Einstein did not write that; it was written by whoever translated the German that Einstein did write into English. This process introduces enough ambiguity that you cannot take the English translations completely literally, and you are reading much more into that word "moved" than can be justified.

Instead, you really have to understand the math, which is way more precise and language-independent.

 

[JohnWisp]

Both twins think the other's clock is dilated, only during the period between the first's acceleration and the second's acceleration. But they can not use clock synchronization during that time.

After the second's acceleration, both think their clocks are running at the same rate. And they can measure the difference in their readings.

That difference will match the difference that the first twin thinks accumulated between their accelerations, not what the second twin thinks. This is because before and after the acceleration, the second twin will have a different definition of "now" for locations other than his own.

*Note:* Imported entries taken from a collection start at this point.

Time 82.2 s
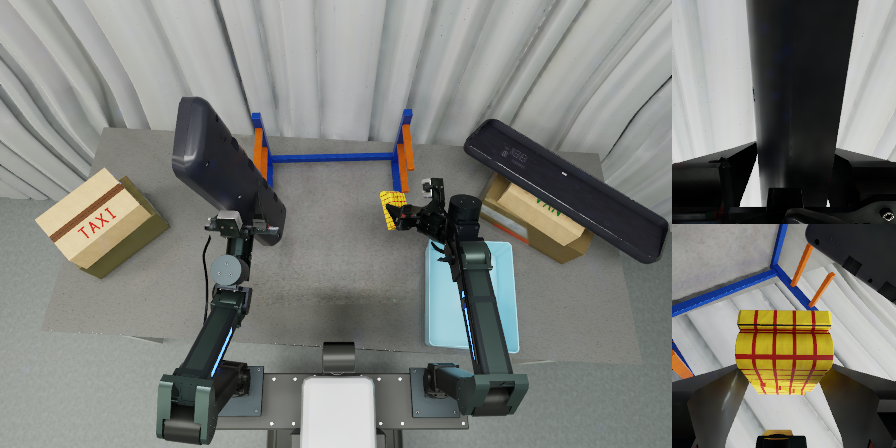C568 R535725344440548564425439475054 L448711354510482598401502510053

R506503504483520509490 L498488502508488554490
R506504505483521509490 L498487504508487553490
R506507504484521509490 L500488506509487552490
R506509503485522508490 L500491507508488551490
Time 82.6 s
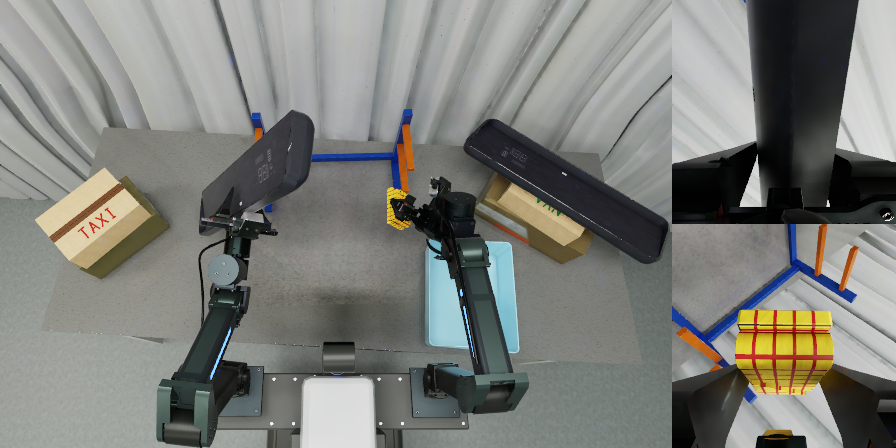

The very act of acceleration will appear to cause a shift in time, a redefinition of "now" at all distant locations. Locations in the direction of the acceleration will seem to shift into the future, the further away they are the bigger the shift. And likewise locations in the other direction will seem to shift into the past.

So in this specific setup the twin accelerating second will think this for the other's clock: it starts to run slow, but when he suddenly launches it jumps forward in time, and not only makes up the difference but reverses it. Then they both agree, the second twin's clock is behind.

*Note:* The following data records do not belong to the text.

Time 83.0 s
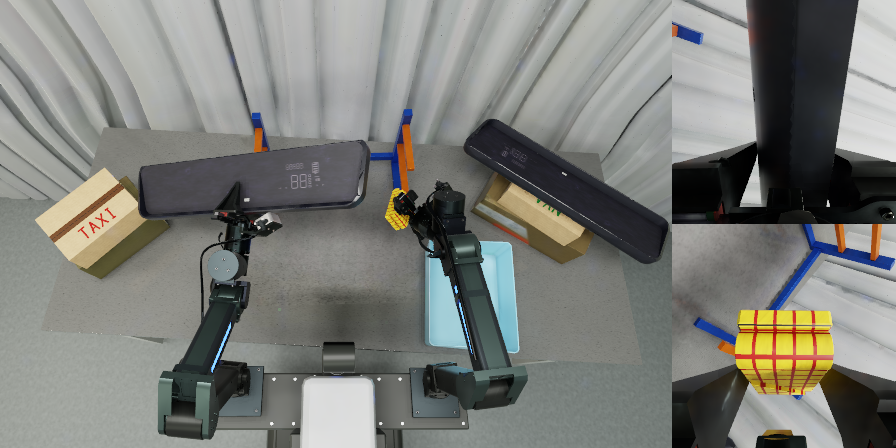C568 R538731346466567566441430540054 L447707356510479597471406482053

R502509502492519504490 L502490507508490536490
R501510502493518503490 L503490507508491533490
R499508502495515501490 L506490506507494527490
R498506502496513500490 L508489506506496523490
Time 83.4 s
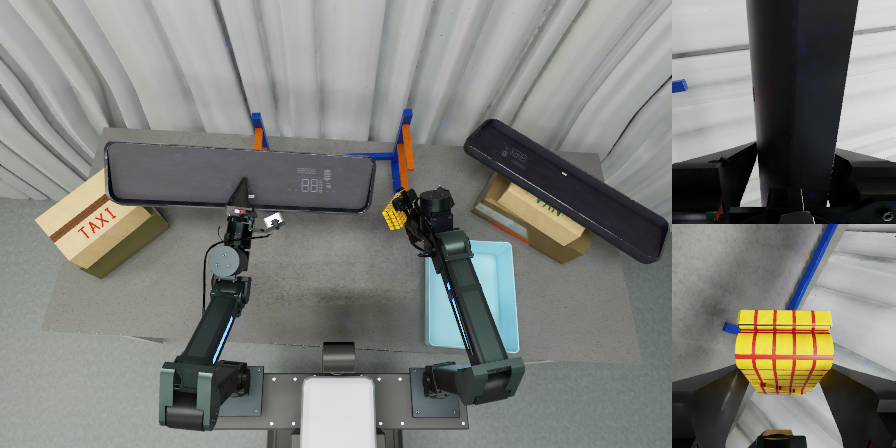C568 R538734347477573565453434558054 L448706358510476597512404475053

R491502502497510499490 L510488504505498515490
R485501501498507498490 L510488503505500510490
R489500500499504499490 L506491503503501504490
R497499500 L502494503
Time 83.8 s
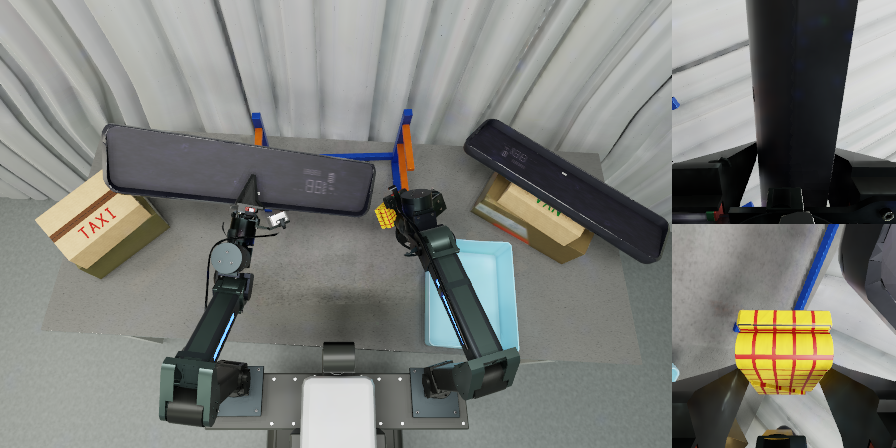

EDIT: This describes the setup with instant acceleration. I didn't read other replies in detail and am not sure why references to constant acceleration were made in some of them, or if the OP is interested in discussing such an alternative scenario.

1) The acceleration shift in time is absolute under special relativity. In fact, it is slowed. So, any accelerated frame will appear to shift into the past. And, the distance it no important unless you have specific acceleration equations that prove your statement.

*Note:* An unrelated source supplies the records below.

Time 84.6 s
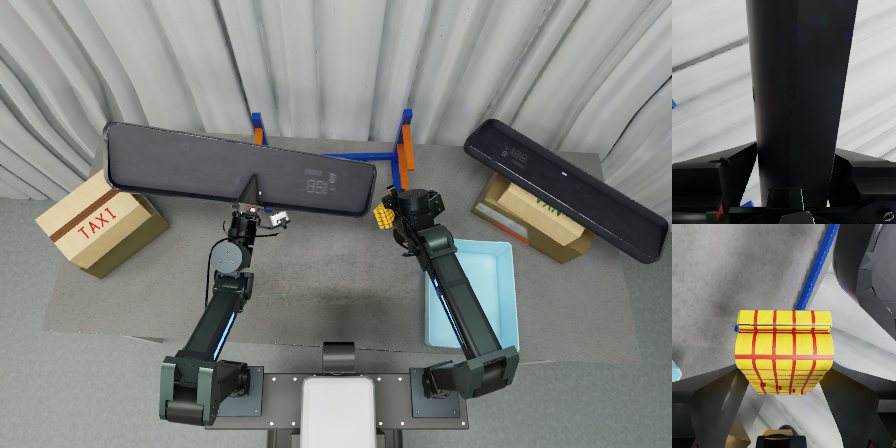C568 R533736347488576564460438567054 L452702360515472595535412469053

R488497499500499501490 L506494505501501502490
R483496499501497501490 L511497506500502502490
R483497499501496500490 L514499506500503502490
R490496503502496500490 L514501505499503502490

2) The rest of your post does not matter until you understand accelerating frame tick slower.

The clock postulate generalizes this to say that even when the moving clock accelerates, the ratio of the rate of our clocks compared to its rate is still the above quantity. That is, it only depends on v, and does not depend on any derivatives of v, such as acceleration. So this says that an accelerating clock will count out its time in such a way that at anyone moment, its timing has slowed by a factor (γ) that only depends on its current speed; its acceleration has no effect at all.

http://math.ucr.edu/home/baez/physics/Relativity/SR/clock.html

 

[JohnWisp]

Einstein did not write that; it was written by whoever translated the German that Einstein did write into English. This process introduces enough ambiguity that you cannot take the English translations completely literally, and you are reading much more into that word "moved" than can be justified.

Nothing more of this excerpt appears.